A Cidade de Deus - Livro III 22

Livro III: as calamidades externas de Roma sofridas sob a proteção de seus próprios deuses

Do edito de Mitrídates, ordenando que todos os cidadãos romanos encontrados na Ásia fossem mortos

Essas coisas, repito, passo em silêncio; mas de modo algum posso calar-me a respeito da ordem dada por Mitrídates, rei da Ásia, de que num dia todos os cidadãos romanos residentes em qualquer parte da Ásia (onde grande número deles se ocupava de seus negócios particulares) fossem mortos: e essa ordem foi executada. Quão miserável espetáculo se apresentou então, quando cada homem foi súbita e traiçoeiramente assassinado onde quer que se encontrasse, no campo ou na estrada, na cidade, em sua própria casa ou na rua, no mercado ou no templo, no leito ou à mesa!

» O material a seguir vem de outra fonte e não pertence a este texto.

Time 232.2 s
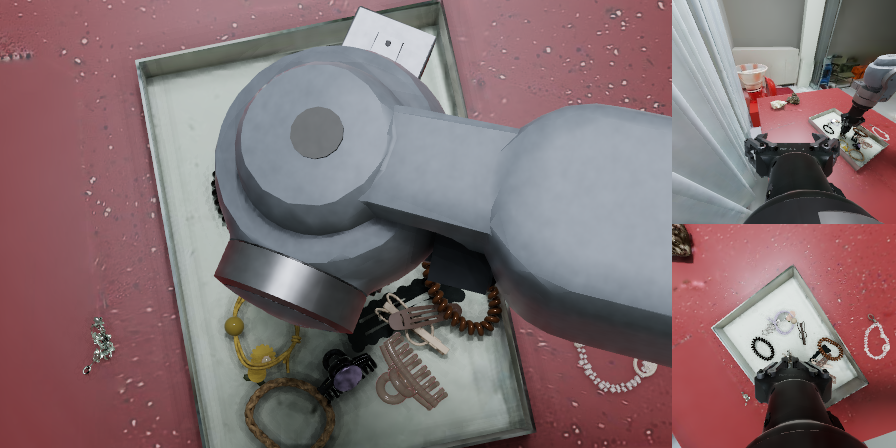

Pensai nos gemidos dos moribundos, nas lágrimas dos espectadores e até dos próprios executores. Pois quão cruel necessidade era aquela que compelia as multidões dessas vítimas não apenas a presenciar essas abomináveis carnificinas em suas próprias casas, mas até a perpetrá-las: a mudar de súbito o semblante da branda bondade da amizade e, em meio à paz, dar início ao ofício da guerra; e, direi eu, a infligir e receber feridas, sendo o morto trespassado no corpo, e o matador no espírito! Teriam, então, todas essas pessoas assassinadas desprezado os augúrios?

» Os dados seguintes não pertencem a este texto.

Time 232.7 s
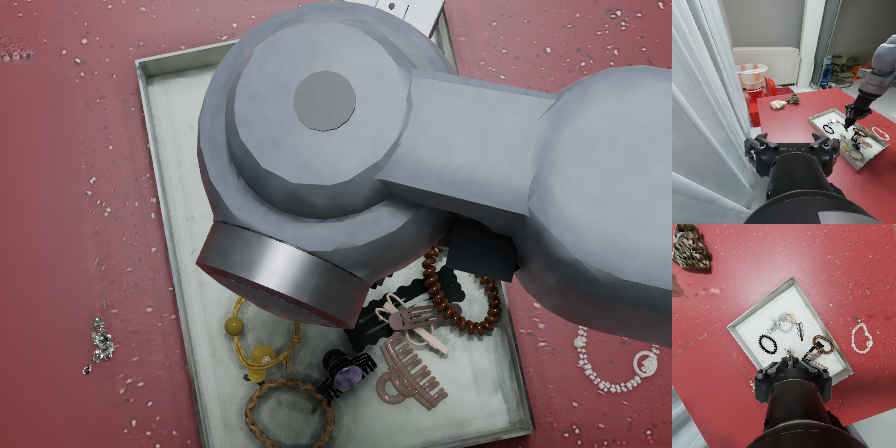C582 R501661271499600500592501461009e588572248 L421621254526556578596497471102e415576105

Não teriam eles deuses públicos nem domésticos a consultar quando deixaram seus lares e partiram para aquela viagem fatal? Se não os tinham, nossos adversários não têm razão para queixar-se destes tempos cristãos nesse ponto, visto que muito tempo os romanos desprezavam os augúrios como vãos. Se, por outro lado, consultaram de fato os presságios, que nos digam que bem disso obtiveram, mesmo quando tais coisas não eram proibidas, mas autorizadas, pela lei humana, se não pela divina.